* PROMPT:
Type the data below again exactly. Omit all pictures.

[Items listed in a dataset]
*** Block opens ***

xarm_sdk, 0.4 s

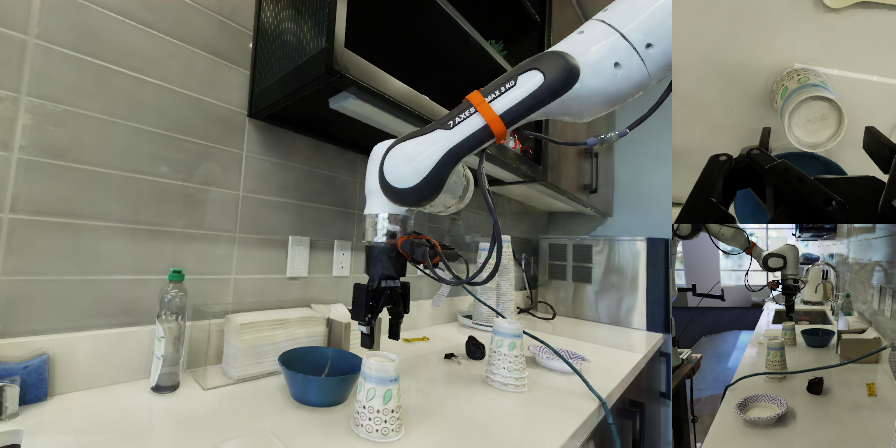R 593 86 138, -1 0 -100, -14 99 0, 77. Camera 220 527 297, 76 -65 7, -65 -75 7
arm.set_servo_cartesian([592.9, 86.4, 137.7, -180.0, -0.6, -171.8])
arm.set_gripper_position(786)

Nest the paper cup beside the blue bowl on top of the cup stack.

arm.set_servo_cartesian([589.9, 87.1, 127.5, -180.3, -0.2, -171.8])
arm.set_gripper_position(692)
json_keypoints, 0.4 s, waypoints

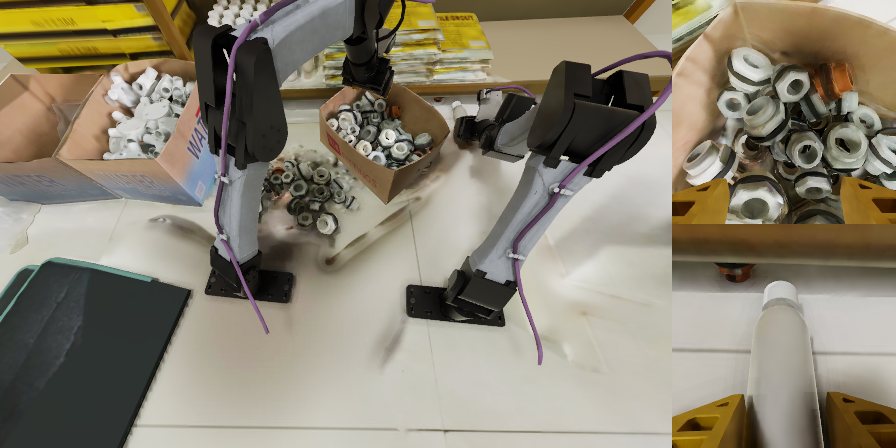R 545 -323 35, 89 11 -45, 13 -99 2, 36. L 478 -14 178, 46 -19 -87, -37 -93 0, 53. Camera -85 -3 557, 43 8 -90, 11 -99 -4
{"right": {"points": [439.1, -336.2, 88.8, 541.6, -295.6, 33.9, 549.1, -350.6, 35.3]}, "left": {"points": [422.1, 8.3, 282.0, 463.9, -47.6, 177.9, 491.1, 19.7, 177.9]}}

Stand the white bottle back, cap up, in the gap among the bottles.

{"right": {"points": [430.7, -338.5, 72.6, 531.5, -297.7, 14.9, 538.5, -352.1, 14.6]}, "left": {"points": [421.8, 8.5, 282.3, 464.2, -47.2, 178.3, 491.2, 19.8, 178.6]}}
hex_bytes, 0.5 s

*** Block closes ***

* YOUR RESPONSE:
xarm_sdk, 0.4 s

R 593 86 138, -1 0 -100, -14 99 0, 77. Camera 220 527 297, 76 -65 7, -65 -75 7
arm.set_servo_cartesian([592.9, 86.4, 137.7, -180.0, -0.6, -171.8])
arm.set_gripper_position(786)

Nest the paper cup beside the blue bowl on top of the cup stack.

arm.set_servo_cartesian([589.9, 87.1, 127.5, -180.3, -0.2, -171.8])
arm.set_gripper_position(692)
json_keypoints, 0.4 s, waypoints

R 545 -323 35, 89 11 -45, 13 -99 2, 36. L 478 -14 178, 46 -19 -87, -37 -93 0, 53. Camera -85 -3 557, 43 8 -90, 11 -99 -4
{"right": {"points": [439.1, -336.2, 88.8, 541.6, -295.6, 33.9, 549.1, -350.6, 35.3]}, "left": {"points": [422.1, 8.3, 282.0, 463.9, -47.6, 177.9, 491.1, 19.7, 177.9]}}

Stand the white bottle back, cap up, in the gap among the bottles.

{"right": {"points": [430.7, -338.5, 72.6, 531.5, -297.7, 14.9, 538.5, -352.1, 14.6]}, "left": {"points": [421.8, 8.5, 282.3, 464.2, -47.2, 178.3, 491.2, 19.8, 178.6]}}
hex_bytes, 0.5 s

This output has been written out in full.